While she has ample pop facility as a producer and songwriter, her artful rage connects her to a matrilineage of righteous women who came before—PJ Harvey, Courtney Love, and the halcyon days of ’90s grrrl-punk.
The young songwriter admits that her homeschooled life had a huge impact on her creative will. Her self-possession could be read as defiant, if she wasn’t so unaffected.
“I don’t have a huge desire to be understood,” Isella says. “I was very totally in my own bubble. I wasn’t aware of myself being perceived.” She retreated into her notebooks and imagination. “I had acres of boredom in my free time… I wrote three songs a day. It was my whole world. And with nobody telling me that I didn’t know who I was or what I was doing, I was just being and doing whatever the fuck I wanted—just being outrageous.”
At 20, after years of woodshedding in her teenage bedroom and navigating massive audiences, Isella is deeply in command of her artistry offstage as well. “A lot of recording and producing is just done by myself… I have a co-producer, Ben Hudson, who I love.
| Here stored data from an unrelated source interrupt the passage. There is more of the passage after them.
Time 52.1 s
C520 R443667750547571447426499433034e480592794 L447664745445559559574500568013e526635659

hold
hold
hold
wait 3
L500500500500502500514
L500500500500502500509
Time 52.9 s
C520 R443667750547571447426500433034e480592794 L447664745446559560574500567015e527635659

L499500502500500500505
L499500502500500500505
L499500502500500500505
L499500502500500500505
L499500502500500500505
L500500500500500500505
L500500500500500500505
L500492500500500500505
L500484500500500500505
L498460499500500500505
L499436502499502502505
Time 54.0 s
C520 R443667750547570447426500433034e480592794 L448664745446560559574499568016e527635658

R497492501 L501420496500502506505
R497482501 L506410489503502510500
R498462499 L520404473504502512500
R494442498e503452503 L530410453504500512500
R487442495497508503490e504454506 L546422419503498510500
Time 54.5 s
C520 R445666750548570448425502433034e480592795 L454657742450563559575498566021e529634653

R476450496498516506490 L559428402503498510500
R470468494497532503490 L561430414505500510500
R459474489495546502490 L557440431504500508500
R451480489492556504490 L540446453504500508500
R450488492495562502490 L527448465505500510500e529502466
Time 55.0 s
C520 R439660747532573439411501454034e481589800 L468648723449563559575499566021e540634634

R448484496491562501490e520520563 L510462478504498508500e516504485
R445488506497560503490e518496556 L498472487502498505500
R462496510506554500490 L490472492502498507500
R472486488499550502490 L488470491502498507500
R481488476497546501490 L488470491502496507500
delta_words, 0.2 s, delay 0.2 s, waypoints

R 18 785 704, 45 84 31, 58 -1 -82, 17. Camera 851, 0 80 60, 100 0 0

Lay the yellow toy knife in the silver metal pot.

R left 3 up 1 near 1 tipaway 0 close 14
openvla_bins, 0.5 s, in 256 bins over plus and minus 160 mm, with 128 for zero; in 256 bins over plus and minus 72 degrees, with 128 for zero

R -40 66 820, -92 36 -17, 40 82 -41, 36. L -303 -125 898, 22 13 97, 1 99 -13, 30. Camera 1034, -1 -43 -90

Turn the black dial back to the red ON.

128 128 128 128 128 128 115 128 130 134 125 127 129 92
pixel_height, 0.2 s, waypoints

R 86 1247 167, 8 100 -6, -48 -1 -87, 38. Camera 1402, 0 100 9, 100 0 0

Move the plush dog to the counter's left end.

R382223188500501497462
He’ll find me sonics or beats, and I’ll take that home and produce it out—write the lyrics and melody, structure it, add layers.”
She works methodically and with meticulous intention. “I never do second passes. I just spend hours trying to figure out the right word in the initial moment. Everything that’s ever been released is the first thought—slowly refined.”
Lyrics remain the lynchpin for Isella. Her screams, growls, and seething whispers shape her witness of a world hostile to women. She is not aiming for pleasant pop. She is alchemizing rage into art.
“It feels honest, and honesty is brutal,” she says. “There’s just no other way for me to say it. Saying it any other way would be very boring. What’s the other option?”